Whereas with the recent scrapping frenzy the traffic is purely client side, and not initiated by actual website users, and not particularly beneficial to the website host.

One has to wonder what percentage of web traffic now is generated by actual users, versus host backend data sharing, and the mammoth new wave of scrapping.

CSMastermind•4h ago
What's the solution here? Metered usage based on network traffic that gets shared with the website owners?
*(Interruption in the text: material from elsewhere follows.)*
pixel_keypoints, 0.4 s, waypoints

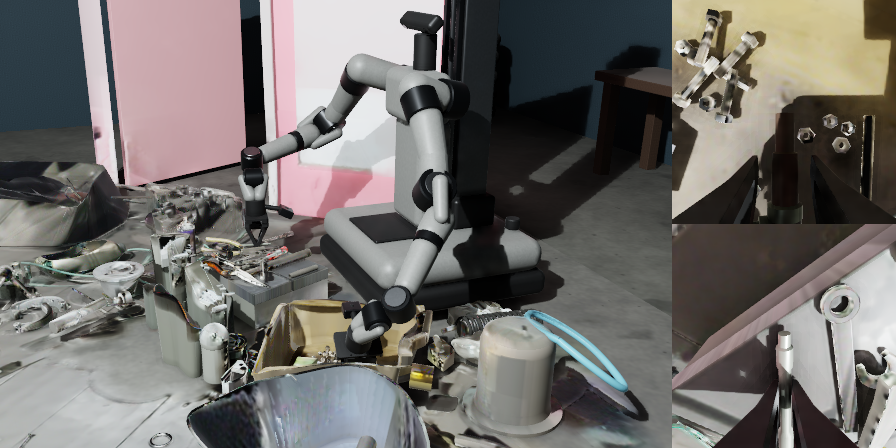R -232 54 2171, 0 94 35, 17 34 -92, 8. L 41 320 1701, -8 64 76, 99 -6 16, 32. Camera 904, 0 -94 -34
Otherwise everything moves behind a paywall?

Analemma_•4h ago
For now the solution is proof-of-work systems like Anubis combined with cookie-based rate limiting: you get throttled if your session cookie indicates you scraped here before, and if you throw the cookie out you get the POW challenge again. I don't know how long this will continue to work, but for my site at least it seems to be holding back the deluge, for the moment.
the_snooze•2h ago
>Otherwise everything moves behind a paywall?
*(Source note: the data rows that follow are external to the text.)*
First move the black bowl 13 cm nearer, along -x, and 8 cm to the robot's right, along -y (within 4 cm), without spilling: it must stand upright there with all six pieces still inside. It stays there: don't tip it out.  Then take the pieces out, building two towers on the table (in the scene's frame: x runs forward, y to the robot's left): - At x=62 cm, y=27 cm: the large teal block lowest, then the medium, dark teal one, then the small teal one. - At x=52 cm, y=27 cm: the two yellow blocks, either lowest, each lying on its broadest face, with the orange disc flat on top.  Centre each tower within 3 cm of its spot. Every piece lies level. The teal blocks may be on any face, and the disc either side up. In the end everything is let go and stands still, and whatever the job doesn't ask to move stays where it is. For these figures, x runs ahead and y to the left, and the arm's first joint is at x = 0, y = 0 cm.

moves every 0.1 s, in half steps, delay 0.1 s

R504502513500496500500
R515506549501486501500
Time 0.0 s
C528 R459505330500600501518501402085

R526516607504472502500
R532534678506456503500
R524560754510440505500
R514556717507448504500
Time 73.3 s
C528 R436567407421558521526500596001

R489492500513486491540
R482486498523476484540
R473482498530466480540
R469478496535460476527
Basically. Paywalls and private services. Do things that are anti-scale, because things meant for consumption at scale will inevitably draw parasites.

rglover•4h ago
> Some of the bots identify themselves, but some don't. Either way, the respondents say that robots.txt directives – voluntary behavior guidelines that web publishers post for web crawlers – are not currently effective at controlling bot swarms.
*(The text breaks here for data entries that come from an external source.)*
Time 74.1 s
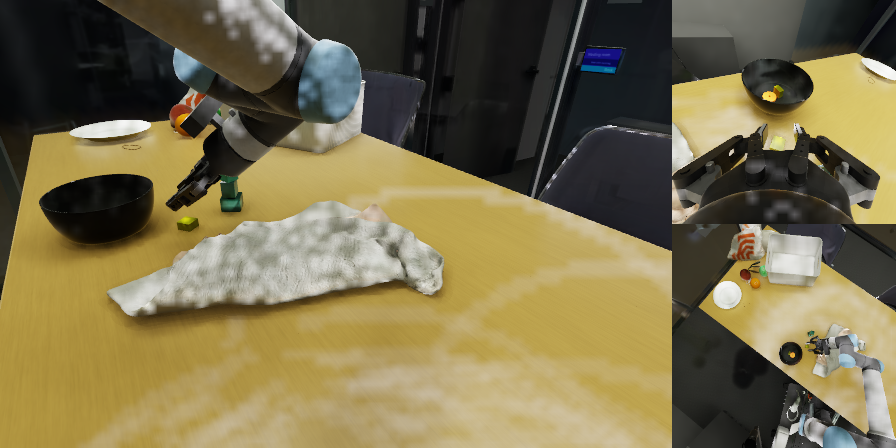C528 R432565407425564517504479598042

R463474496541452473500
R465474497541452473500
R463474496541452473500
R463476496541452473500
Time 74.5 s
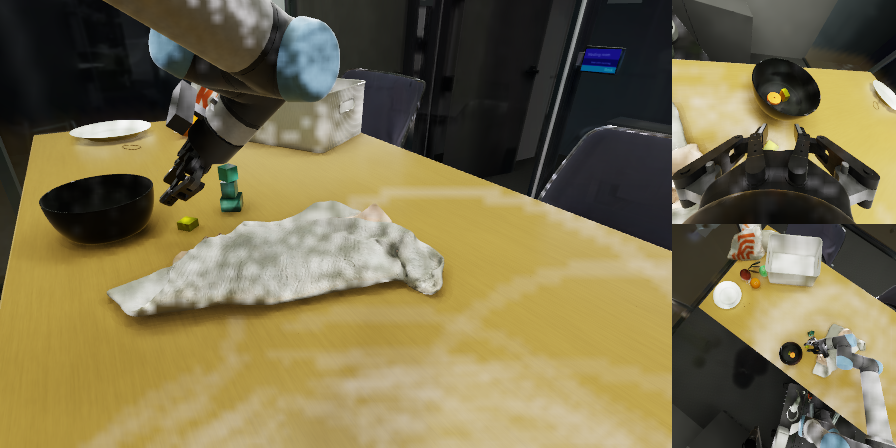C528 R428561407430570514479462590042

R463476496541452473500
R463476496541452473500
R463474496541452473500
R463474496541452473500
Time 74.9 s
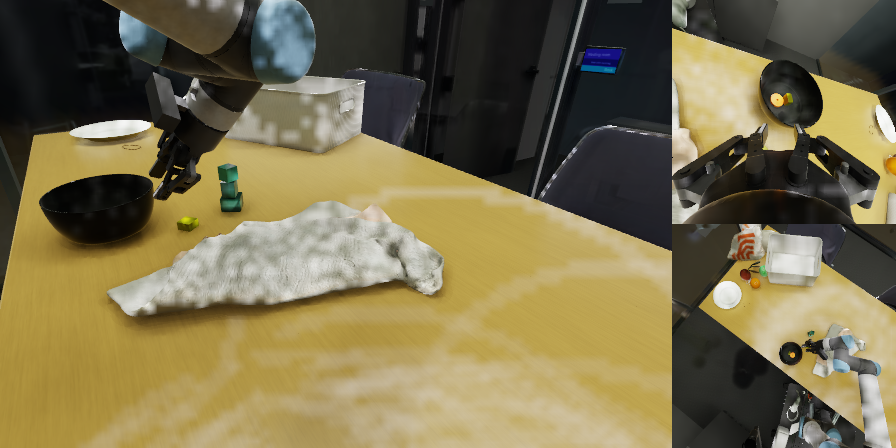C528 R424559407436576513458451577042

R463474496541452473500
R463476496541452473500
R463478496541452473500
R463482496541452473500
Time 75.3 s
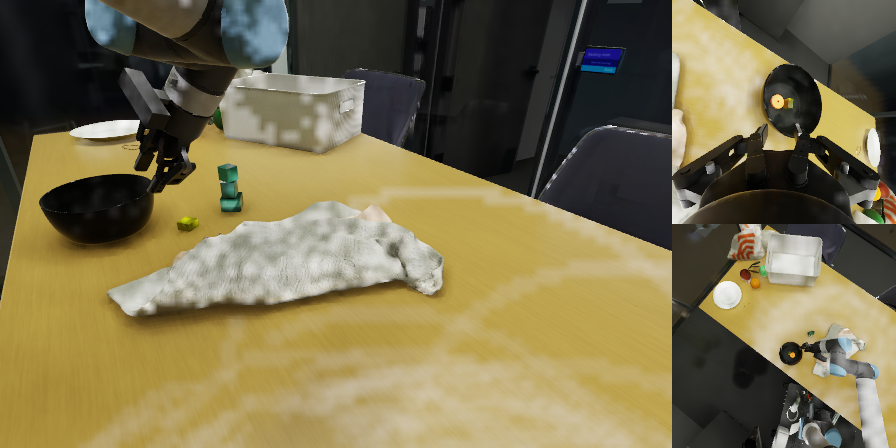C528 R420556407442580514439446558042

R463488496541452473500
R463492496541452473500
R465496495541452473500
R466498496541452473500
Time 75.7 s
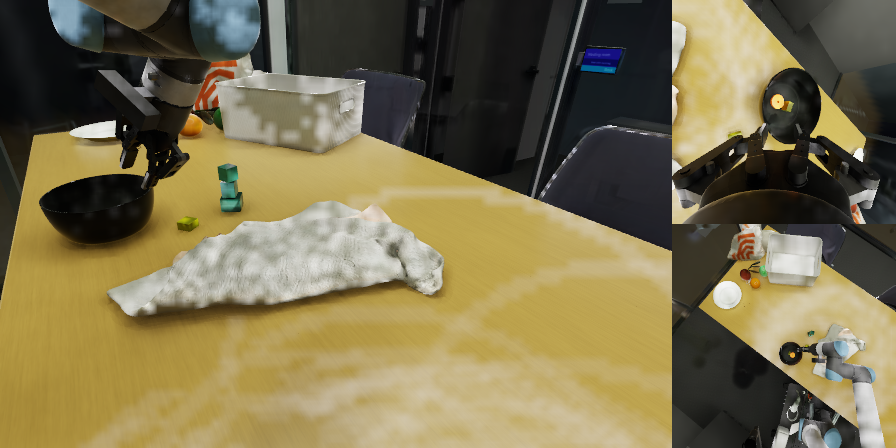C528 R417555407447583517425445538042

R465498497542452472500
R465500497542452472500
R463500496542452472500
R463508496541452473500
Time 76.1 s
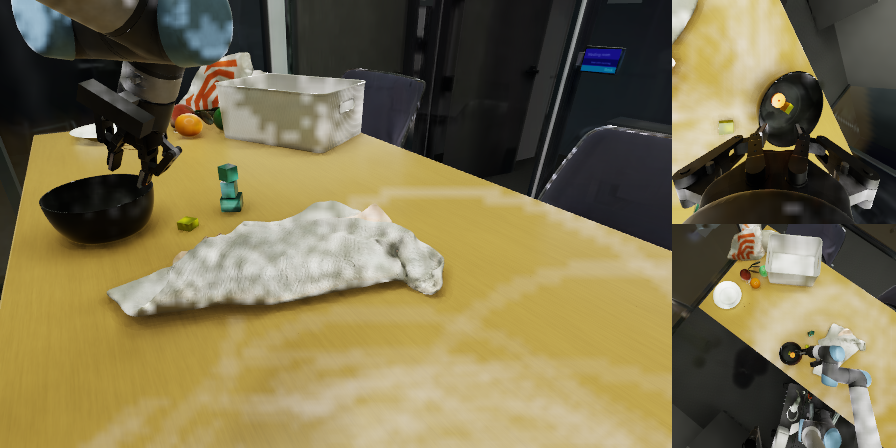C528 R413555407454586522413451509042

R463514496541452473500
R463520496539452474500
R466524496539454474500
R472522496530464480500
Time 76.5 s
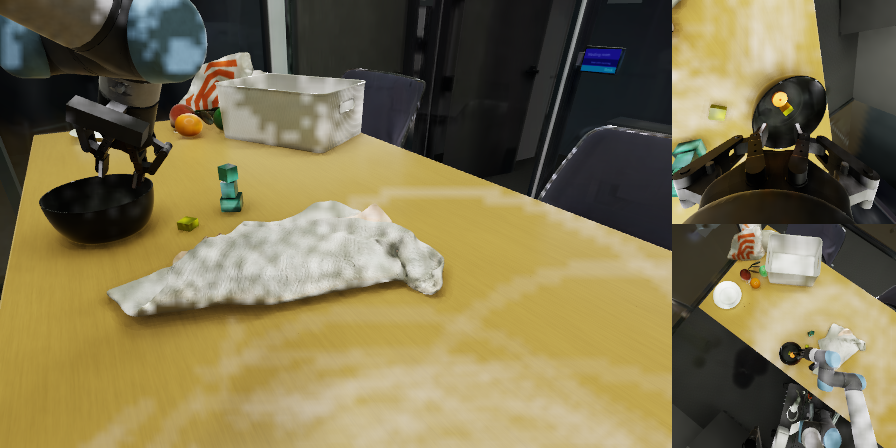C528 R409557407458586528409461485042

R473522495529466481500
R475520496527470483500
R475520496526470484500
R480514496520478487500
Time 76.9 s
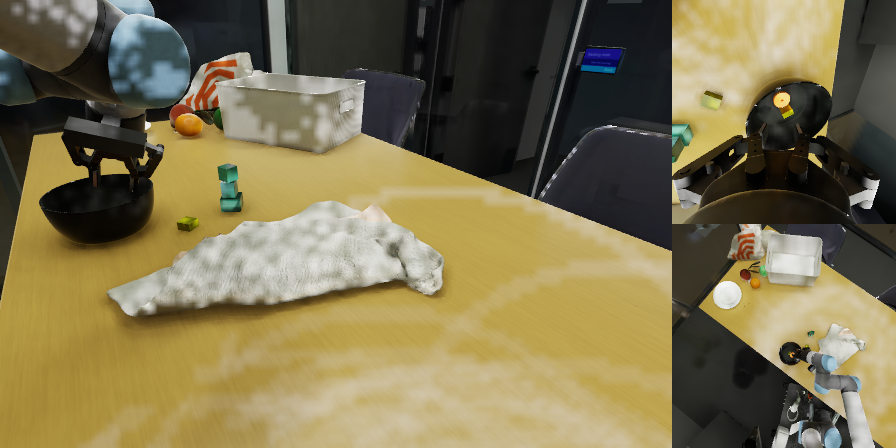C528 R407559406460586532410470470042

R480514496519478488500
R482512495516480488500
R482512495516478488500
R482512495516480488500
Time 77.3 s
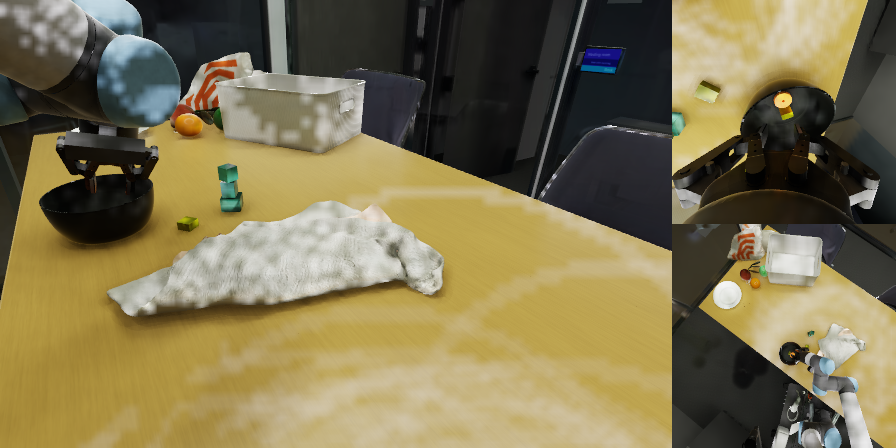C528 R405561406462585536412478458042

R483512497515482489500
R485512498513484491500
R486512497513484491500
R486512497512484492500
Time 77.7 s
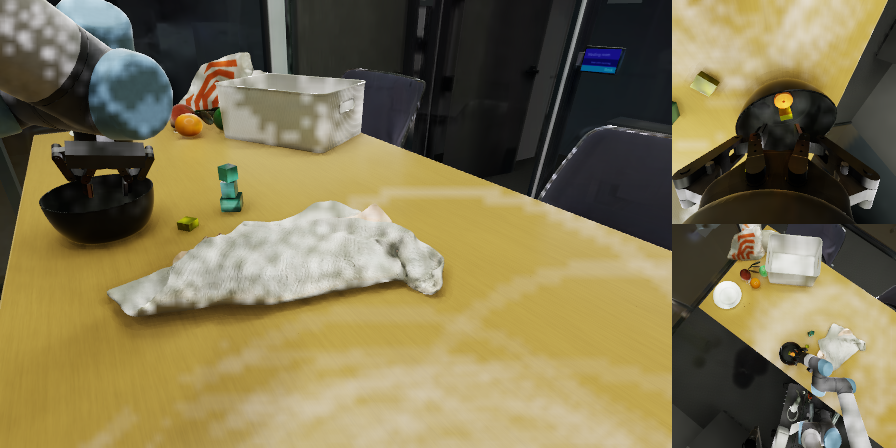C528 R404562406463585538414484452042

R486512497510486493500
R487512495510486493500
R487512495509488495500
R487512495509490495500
Is anybody tracking the IP ranges of bots or anything similar that's reliable?

It seems like they're taking the "what are you gonna do about it" approach to this.

Edit: Yes [1]

[1] https://github.com/FabrizioCafolla/openai-crawlers-ip-ranges

dbmikus•3h ago
Many bots use residential IP proxy networks, so they come from the same IPs that humans use
josefritzishere•3h ago
I think the solution is criminal penalties.
darekkay•3h ago
ai.robots.txt contains a big list of AI crawlers to block, either through robots.txt or via server rules:

https://github.com/ai-robots-txt/ai.robots.tx

Bender•3h ago
Your link is missing the t at the end of .txt. You should be able to edit it though.
millipede•3h ago
Information is valuable; we just weren't charging for it. AI is just bringing the market for knowledge back into equilibrium.
dehrmann•48m ago
It looks more like information is valuable in aggregate.
gnabgib•3h ago
Original source: https://www.glamelab.org/products/are-ai-bots-knocking-cultu... (https://news.ycombinator.com/item?id=44298771)
pleeb•1h ago
I run a fairly large forum, and I've been getting emails from linode That the CPU usage has been going over 90% multiple times a day, Yours have been complaining that the site has been taking up to five or six seconds to load. I checked the log, and I would keep getting hit with hundreds of connections and second from specific addresses, So I set up rate limiting with Cloudflare.

I thought everything was going well after that, until suddenly it started getting even worse. I started realizing that instead of one IP hitting the site a hundred times per second, it was now hundreds of IP's hitting the site Slightly below the Throttling threshold I had set up.

dehrmann•50m ago
Can you serve cached data to logged-out users?
dehrmann•51m ago
Who's doing this at such a high volume? Most of the data is static enough that there isn't value in frequent crawls, crawls are (probably) more expensive than caching, and small shops and hobbyists don't have the resources to move the needle.